Skull and mandible of a puma (Puma concolor; ♂; CN3435) illustrating the various landmarks. Landmarks on skull are: apex of supraoccipital (1); dorsoventral extent of occipital condyle (2, 3); transition of horizontal temporal bridge and occiput (4); centre of acoustic meatus (5); posterior extent of zygomatic arch (squamous portion) (6); ventral (7) and dorsal (8) squamous and jugal suture of zygomatic arch; ventral sutural connection of jugal to maxilla (9); ventro-arboreal extent of orbital foramen (10); anteroposterior extent of P⁴ (11–12), P³ (12–13), and C¹ (14–15) along gumline; arboreal extent of premaxilla at alveolar margin of I³ (16); apex of nasal (17); dorsal nasal-maxilla suture (18); apex of skull at postorbital frontal process (19); apex of skull at coronal suture (20); ventral palatine-pterygoid suture (21); centre of infraorbital foramen (22). Landmarks on mandible are: centre of mandibular condyle (1); anteroposterior extent of basal portion of coronoid process (2–3); apex of coronoid process (4); anteroposterior extent (5–6) and ventral deflection of angular process; anterior extent of mandibular fossa (7); length of M₁ (8–10), P₄ (10–12), and P₃ (12–14); dorsoventral depth of horizontal ramus posterior to M₁ (8–9), P₄ (10–11), and posterior (12–13) and anterior (14–15) to P₃; anteroposterior diameter of C₁ (16–17). Scale bar equals 5 cm.

Figure 2. Skull and mandible shapes in cats as illustrated by 22 (cranium) and 17 (mandible) landmarks.

(A) Scatter plots of relative warps 1 and 2 for shape changes in the skulls of felids, along with morphological standards at the axis apices. Relative warps 1 and 2 summarize 40.1% and 20.0%, respectively, of sample variation in the analysis. (B) Scatter plots of relative warps 1 and 2 for shape changes in the mandibles of felids, , along with morphological standards at the axis apices. Relative warps 1 and 2 summarize 50.7% and 18.2%, respectively, of sample variation in the analysis. Symbols: Open circles, non-pantherine (“small”) felids: 1, Acinonyx jubatus; 2, Caracal caracal; 3, Catopuma temmincki; 4, Felis chaus; 5, Felis silvestris; 6, Leopardus pardalis; 7, Leopardus tigrina; 8, Leopardus wiedii; 9, Leptailurus serval; 10, Lynx canadensis; 11, Lynx lynx; 12, Oncifelis geoffroyi; 13, Pardofelis marmorata; 14, Prionailurus bengalensis; 15, Prionailurus planiceps; 16, Prionailurus viverrinus; 17, Puma concolor. Open squares, pantherine felids: 1, Neofelis diardi; 2, Neofelis nebulosa; 3, Panthera leo; 4, Panthera onca; 5, Panthera pardus; 6, Panthera tigris; 7, Panthera uncia. Closed squares, sabertoothed felids: 1, Dinofelis barlowi; 2, Epimachairodus giganteus; 3, Homotherium crenatidens; 4, Homotherium serum; 5, Machairodus aphanistus (mandible only); 6, Megantereon cultridens; 7, Paramachairodus ogygia; 8, Smilodon fatalis; 9, Smilodon populator.

Figure 3. Bite force quotients against skull shape in felids.

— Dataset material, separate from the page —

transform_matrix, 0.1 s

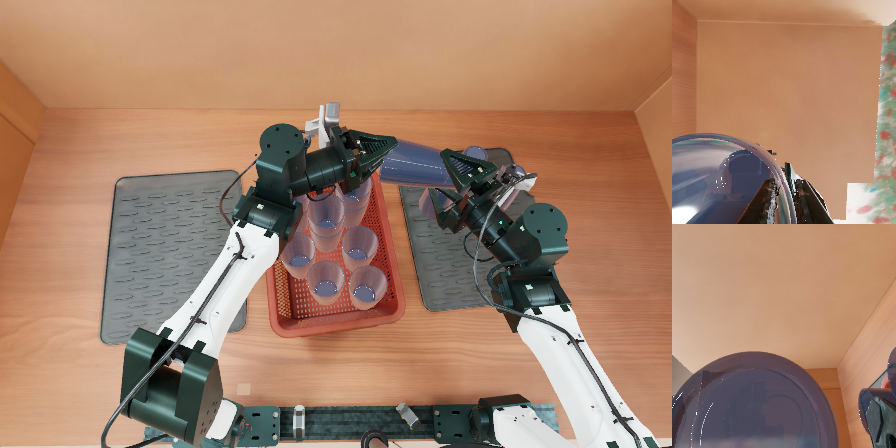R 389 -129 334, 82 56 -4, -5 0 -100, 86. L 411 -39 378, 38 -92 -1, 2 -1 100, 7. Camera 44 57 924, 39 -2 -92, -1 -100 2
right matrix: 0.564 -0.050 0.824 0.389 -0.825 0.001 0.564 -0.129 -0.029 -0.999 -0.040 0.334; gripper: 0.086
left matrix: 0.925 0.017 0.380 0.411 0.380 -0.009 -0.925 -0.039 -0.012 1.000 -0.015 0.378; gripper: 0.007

(A) Plots of bite force quotients at the canine (BFQ_canine) against relative warps 1 and 2 in modern felids. Bite force quotients are entirely uncoupled from skull shape on both relative warps, and the regression lines are not even significant at the 90% level. (B) Plots of bite force quotients at the canine (BFQ_canine) against relative warps 1 and 2 in extinct sabretoothed felids. Bite force quotients are significantly coupled to skull shape, although small sample size precludes assumptions of significance of the regression line at the 5% level for relative warp 2, but the regression is significant at the 10% level. Symbols as in Figure 1. Regression lines are interspecific Reduced Major Axis regression; for regression coefficients, see Table 1.